Wyoming's plan represents yet another option. Waters cites multiple reasons for this move. For one thing, there's an ever-increasing amount of data to manage. The state is deploying, via a private-public partnership, a 100-gigabit backbone to reach all of its school districts, for which it will be collecting and managing more and more data. Water says other services that could impose major data demands include the development of fracking operations for energy production. State rules require the production of data-intensive 3D maps as part of environmental assessments for hydraulic fracturing sites.

The growth of data collection in all areas of government is difficult to forecast, and the 18-month state budget cycle makes it even more challenging to plan for this growth, Waters said.

"What we're trying to accomplish is not to have a scenario where the tech you have in place dictates how innovative you can be," he said.

There's also an economic development angle at work here. The state, which has low energy costs and is making increasing use of wind power, is working to attract data center developers. One of the companies building data centers in Wyoming is Microsoft, which recently announced that it is expanding its data center operations in the state, bringing its total investment to $500 million.

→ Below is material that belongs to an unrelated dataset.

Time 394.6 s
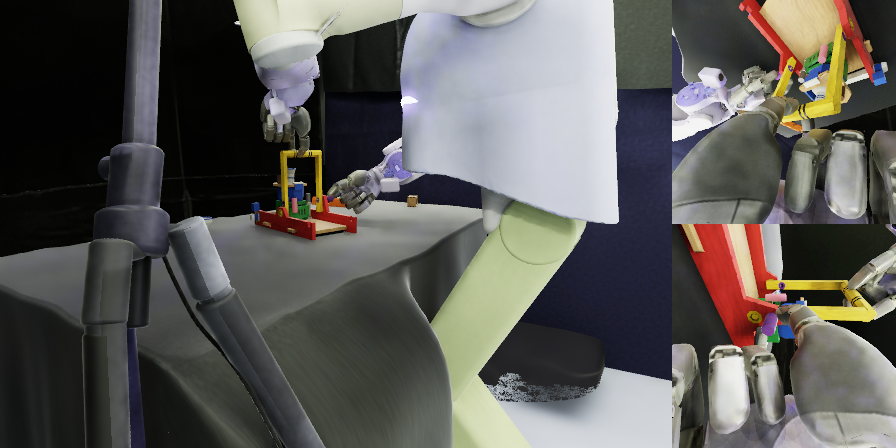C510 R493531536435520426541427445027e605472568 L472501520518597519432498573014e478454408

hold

With state officials working to encourage companies from other parts of the country to use data centers in Wyoming, Waters noted that it might look somewhat paradoxical if the state government continued to run its own computing operations. "To say that it's great for everyone else to store their data in Wyoming, but we want to build our own [data centers], seems a bit counterintuitive," he said.

The state's two data centers have about 150 racks overall. A planned renovation of one of the buildings housing a data center is one of the reasons the state is making its move now.

While the IT equipment will be moved to colocation facilities, another effort is underway to shift other services to the cloud. The state is investigating possible approaches. One possible technology is Microsoft's StorSimple cloud storage.

StorSimple, which Microsoft acquired in 2012, makes an appliance that replicates data to a cloud environment and dynamically calculates storage, keeping the files most accessed in the fastest memory or in a cloud environment, said Waters. Today, agencies try to calculate how much Tier 1 and Tier 2 storage they may need while setting their budgets, he said.

Shawn McCarthy, an analyst at IDC, said it may cost states more to totally outsource than to keep IT in-house, and it's difficult to move everything because so many state systems are customized.

Nonetheless, he noted, there is a definite trend among states toward shared services, consolidation and moving some operations to the cloud.